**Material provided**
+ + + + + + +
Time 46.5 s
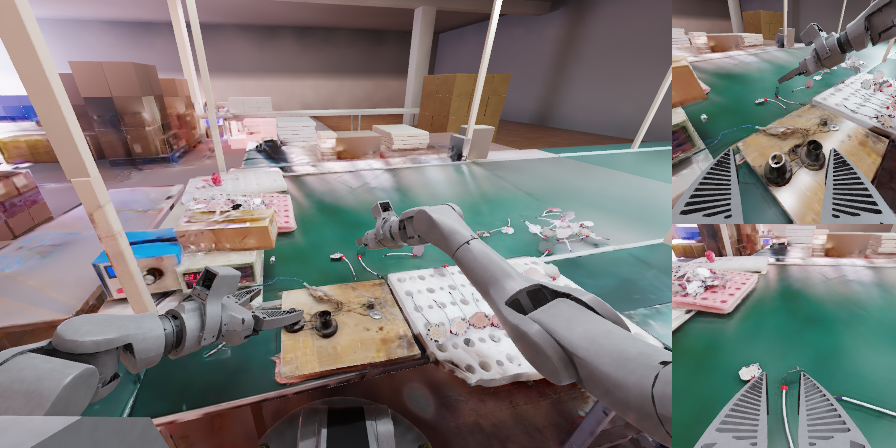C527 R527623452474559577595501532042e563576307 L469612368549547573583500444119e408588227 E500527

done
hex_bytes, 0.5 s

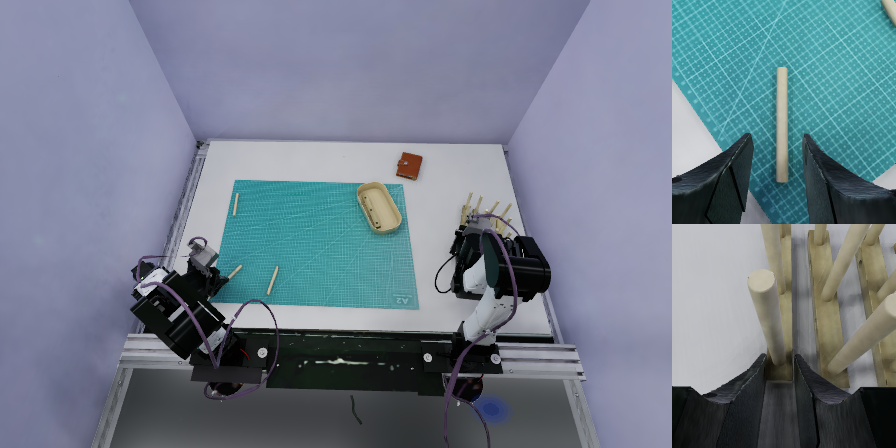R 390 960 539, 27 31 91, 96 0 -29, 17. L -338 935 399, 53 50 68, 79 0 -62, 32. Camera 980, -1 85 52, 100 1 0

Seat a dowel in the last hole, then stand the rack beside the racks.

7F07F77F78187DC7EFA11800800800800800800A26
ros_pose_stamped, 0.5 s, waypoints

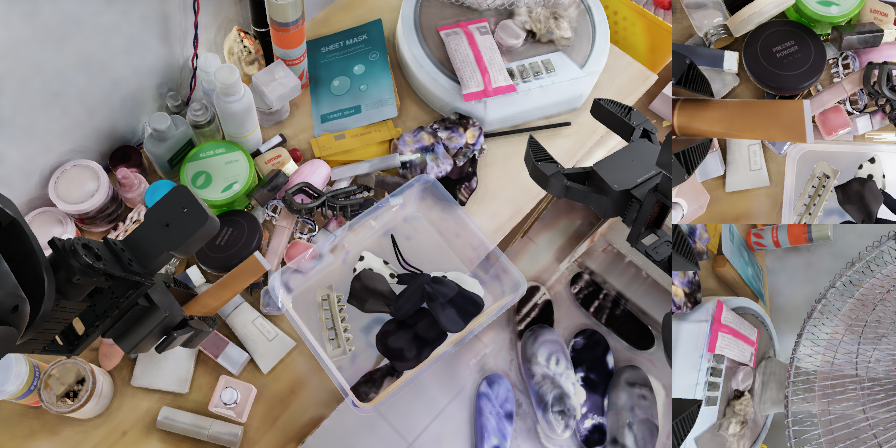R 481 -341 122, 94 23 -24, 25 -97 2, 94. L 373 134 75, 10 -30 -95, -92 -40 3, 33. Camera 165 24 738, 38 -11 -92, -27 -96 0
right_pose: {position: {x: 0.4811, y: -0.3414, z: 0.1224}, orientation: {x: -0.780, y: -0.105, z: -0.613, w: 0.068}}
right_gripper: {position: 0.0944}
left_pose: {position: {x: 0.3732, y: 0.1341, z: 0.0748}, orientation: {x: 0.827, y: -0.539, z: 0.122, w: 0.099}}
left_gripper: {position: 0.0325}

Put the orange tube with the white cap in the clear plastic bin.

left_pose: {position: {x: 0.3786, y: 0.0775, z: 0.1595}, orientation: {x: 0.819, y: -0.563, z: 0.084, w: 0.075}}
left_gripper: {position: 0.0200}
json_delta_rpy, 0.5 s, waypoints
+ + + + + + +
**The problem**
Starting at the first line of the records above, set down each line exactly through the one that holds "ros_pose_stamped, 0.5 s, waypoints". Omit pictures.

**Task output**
Time 46.5 s
C527 R527623452474559577595501532042e563576307 L469612368549547573583500444119e408588227 E500527

done
hex_bytes, 0.5 s

R 390 960 539, 27 31 91, 96 0 -29, 17. L -338 935 399, 53 50 68, 79 0 -62, 32. Camera 980, -1 85 52, 100 1 0

Seat a dowel in the last hole, then stand the rack beside the racks.

7F07F77F78187DC7EFA11800800800800800800A26
ros_pose_stamped, 0.5 s, waypoints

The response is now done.